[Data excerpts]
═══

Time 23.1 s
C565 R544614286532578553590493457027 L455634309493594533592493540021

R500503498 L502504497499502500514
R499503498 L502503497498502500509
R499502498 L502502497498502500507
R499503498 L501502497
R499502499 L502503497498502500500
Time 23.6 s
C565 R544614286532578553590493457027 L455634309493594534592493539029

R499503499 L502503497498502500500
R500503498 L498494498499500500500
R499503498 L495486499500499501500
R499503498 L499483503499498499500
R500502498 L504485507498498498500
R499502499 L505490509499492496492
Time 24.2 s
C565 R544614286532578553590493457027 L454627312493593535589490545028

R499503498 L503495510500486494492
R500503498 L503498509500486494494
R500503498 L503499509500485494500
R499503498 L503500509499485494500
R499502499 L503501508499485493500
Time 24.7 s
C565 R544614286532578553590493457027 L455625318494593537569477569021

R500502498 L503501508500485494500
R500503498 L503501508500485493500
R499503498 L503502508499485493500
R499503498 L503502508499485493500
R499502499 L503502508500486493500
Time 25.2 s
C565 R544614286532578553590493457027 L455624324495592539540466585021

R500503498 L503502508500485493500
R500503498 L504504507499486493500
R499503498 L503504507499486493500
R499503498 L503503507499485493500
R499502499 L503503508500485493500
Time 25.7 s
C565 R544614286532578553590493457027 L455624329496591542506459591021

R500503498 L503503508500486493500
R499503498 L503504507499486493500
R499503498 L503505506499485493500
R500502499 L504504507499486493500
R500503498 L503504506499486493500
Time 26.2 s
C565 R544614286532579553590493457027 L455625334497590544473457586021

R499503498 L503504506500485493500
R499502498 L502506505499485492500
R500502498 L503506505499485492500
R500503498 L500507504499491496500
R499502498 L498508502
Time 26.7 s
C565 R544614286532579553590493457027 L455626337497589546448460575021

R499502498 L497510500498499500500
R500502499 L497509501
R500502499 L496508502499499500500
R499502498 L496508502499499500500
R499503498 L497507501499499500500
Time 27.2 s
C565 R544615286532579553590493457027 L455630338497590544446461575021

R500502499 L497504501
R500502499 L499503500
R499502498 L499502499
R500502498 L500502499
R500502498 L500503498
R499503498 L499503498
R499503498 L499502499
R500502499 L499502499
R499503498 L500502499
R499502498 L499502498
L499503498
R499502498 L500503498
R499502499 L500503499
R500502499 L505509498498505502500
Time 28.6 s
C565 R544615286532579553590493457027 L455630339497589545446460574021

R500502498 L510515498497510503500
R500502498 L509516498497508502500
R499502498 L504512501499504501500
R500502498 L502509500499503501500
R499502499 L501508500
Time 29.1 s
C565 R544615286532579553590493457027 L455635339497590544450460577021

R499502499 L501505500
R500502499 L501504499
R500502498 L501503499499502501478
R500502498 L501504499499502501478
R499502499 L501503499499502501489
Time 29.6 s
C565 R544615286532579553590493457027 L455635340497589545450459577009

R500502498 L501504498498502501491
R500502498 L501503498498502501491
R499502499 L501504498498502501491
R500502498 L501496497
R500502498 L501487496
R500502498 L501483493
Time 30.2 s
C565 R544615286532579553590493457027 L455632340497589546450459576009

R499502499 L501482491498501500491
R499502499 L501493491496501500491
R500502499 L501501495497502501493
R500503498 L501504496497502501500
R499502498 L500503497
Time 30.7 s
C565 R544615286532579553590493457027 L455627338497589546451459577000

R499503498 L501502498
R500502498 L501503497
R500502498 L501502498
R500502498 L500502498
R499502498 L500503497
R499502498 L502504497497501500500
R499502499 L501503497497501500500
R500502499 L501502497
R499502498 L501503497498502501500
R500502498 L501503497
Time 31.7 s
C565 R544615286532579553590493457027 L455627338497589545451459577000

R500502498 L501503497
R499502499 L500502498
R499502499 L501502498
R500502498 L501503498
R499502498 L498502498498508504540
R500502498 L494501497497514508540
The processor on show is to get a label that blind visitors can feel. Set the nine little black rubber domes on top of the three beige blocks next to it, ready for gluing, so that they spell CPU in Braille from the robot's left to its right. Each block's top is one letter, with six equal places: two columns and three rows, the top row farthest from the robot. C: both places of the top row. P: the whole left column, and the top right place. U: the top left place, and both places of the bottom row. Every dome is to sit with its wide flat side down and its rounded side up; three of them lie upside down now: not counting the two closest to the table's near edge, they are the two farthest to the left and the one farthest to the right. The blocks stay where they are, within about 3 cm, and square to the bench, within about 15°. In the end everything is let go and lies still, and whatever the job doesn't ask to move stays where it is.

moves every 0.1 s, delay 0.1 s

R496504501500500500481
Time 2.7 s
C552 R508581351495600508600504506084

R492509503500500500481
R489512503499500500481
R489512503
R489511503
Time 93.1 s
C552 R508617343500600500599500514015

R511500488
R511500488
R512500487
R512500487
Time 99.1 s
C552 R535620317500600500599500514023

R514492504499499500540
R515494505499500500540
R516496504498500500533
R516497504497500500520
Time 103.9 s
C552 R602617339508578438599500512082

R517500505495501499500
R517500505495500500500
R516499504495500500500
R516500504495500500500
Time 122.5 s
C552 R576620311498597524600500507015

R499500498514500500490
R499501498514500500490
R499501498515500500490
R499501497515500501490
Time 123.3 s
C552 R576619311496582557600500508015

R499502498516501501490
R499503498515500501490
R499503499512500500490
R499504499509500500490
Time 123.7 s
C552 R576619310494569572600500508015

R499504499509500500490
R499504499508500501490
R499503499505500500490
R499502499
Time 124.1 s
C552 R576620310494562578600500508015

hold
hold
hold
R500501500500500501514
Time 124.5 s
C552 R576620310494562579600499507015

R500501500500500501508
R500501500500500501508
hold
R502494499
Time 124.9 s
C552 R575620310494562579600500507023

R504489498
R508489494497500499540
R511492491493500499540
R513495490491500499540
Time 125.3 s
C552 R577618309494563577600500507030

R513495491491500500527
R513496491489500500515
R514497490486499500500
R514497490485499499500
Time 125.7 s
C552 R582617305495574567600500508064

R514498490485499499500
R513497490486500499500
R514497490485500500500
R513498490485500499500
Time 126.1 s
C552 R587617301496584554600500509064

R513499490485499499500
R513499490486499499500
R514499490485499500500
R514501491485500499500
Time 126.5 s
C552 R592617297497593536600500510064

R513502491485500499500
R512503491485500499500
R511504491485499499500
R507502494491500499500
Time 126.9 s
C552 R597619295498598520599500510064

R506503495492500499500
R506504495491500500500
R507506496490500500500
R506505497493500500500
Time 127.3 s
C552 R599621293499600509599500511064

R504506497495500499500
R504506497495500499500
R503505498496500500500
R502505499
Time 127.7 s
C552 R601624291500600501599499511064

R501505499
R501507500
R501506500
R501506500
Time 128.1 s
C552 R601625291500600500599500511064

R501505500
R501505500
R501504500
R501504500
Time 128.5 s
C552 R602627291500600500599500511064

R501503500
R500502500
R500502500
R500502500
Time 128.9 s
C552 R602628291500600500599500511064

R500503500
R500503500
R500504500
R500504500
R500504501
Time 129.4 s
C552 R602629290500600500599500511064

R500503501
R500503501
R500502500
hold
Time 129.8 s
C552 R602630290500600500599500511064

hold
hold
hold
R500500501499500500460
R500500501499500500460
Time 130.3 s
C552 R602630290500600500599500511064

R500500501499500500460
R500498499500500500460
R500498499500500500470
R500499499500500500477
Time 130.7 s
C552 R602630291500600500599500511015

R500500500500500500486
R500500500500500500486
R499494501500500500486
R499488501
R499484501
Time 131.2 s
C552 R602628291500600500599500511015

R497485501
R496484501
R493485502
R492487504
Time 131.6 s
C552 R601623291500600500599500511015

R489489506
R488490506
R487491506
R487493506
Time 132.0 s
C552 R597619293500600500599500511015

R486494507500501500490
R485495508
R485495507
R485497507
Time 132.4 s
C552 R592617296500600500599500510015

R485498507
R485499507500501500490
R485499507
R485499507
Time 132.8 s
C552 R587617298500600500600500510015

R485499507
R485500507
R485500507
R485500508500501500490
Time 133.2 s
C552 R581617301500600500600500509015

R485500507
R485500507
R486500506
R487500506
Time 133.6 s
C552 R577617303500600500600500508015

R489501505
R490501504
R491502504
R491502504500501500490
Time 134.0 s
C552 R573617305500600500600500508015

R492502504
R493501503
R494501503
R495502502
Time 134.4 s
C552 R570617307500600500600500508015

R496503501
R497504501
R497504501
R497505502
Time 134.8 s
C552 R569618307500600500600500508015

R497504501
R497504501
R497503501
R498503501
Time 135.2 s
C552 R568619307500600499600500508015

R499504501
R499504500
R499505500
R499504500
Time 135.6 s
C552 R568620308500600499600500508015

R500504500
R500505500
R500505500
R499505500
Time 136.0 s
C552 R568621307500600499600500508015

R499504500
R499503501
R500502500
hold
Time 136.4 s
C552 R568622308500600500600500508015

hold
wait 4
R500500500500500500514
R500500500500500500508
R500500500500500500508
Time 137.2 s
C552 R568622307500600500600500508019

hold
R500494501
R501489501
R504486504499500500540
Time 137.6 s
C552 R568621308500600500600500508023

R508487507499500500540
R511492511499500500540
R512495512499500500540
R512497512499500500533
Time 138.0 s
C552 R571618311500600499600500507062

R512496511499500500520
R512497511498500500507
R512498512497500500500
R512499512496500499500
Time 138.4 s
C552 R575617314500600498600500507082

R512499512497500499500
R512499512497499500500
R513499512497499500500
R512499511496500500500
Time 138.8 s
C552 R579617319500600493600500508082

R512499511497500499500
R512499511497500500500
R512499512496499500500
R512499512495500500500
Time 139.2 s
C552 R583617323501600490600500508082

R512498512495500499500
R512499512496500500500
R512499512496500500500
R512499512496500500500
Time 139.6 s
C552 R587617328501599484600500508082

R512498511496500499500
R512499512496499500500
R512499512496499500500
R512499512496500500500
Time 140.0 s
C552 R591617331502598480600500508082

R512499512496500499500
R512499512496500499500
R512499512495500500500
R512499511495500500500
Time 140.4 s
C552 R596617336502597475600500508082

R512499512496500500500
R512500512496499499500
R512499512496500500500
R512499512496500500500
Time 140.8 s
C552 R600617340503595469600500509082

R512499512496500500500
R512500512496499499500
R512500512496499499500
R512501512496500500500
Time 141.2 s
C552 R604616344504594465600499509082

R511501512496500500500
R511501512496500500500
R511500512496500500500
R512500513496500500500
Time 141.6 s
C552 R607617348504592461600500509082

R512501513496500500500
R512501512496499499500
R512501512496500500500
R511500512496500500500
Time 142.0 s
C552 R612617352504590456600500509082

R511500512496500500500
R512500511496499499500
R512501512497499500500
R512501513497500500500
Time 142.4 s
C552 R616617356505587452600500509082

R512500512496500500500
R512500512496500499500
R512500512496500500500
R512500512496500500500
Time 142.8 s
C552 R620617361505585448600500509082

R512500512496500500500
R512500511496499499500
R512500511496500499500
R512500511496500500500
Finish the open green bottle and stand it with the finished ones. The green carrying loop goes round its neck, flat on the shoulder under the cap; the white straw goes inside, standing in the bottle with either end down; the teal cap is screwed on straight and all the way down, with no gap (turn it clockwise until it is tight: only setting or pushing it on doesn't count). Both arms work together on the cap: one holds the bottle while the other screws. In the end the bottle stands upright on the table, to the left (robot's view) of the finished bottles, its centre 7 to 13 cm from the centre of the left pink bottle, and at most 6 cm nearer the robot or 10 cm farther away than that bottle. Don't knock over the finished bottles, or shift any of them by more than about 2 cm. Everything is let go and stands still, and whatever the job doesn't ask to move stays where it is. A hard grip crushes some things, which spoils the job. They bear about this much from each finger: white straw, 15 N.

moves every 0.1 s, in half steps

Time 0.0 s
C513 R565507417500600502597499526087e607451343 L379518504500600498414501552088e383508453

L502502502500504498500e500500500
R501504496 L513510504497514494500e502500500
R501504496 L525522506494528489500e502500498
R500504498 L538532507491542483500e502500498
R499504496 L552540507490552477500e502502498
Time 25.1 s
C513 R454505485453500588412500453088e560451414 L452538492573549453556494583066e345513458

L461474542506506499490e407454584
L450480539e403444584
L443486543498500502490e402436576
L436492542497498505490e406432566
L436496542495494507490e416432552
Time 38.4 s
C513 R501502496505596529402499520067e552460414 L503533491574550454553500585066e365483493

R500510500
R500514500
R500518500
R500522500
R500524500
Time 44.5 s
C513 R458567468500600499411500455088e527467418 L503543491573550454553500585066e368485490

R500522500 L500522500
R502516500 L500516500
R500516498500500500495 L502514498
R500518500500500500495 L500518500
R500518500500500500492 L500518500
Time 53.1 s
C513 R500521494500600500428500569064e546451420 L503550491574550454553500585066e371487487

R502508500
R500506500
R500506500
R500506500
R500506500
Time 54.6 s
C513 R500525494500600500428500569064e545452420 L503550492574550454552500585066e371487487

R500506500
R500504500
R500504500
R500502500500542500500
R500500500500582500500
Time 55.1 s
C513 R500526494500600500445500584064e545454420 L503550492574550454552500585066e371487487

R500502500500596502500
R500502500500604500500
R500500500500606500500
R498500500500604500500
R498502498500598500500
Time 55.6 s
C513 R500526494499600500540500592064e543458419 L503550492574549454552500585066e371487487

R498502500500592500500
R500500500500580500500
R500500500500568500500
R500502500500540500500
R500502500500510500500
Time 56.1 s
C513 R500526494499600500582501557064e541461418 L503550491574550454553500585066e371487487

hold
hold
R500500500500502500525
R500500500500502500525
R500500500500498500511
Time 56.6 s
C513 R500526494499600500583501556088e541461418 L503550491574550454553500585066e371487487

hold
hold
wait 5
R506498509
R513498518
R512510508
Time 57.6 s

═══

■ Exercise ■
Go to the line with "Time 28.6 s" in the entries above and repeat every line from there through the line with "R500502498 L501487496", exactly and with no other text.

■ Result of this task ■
Time 28.6 s
C565 R544615286532579553590493457027 L455630339497589545446460574021

R500502498 L510515498497510503500
R500502498 L509516498497508502500
R499502498 L504512501499504501500
R500502498 L502509500499503501500
R499502499 L501508500
Time 29.1 s
C565 R544615286532579553590493457027 L455635339497590544450460577021

R499502499 L501505500
R500502499 L501504499
R500502498 L501503499499502501478
R500502498 L501504499499502501478
R499502499 L501503499499502501489
Time 29.6 s
C565 R544615286532579553590493457027 L455635340497589545450459577009

R500502498 L501504498498502501491
R500502498 L501503498498502501491
R499502499 L501504498498502501491
R500502498 L501496497
R500502498 L501487496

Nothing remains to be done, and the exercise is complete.